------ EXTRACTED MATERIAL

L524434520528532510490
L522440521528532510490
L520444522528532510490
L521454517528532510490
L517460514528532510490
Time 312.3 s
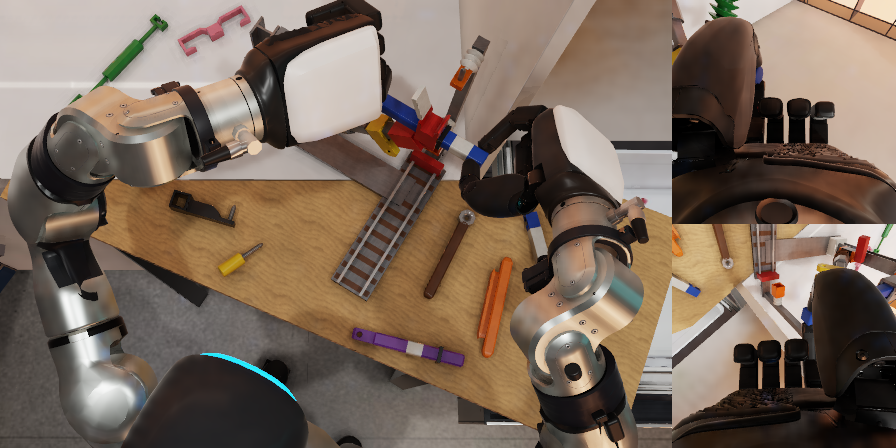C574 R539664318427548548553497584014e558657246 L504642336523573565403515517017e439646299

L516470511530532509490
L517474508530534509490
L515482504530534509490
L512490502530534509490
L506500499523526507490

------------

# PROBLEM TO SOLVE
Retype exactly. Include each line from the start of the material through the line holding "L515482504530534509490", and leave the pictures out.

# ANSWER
L524434520528532510490
L522440521528532510490
L520444522528532510490
L521454517528532510490
L517460514528532510490
Time 312.3 s
C574 R539664318427548548553497584014e558657246 L504642336523573565403515517017e439646299

L516470511530532509490
L517474508530534509490
L515482504530534509490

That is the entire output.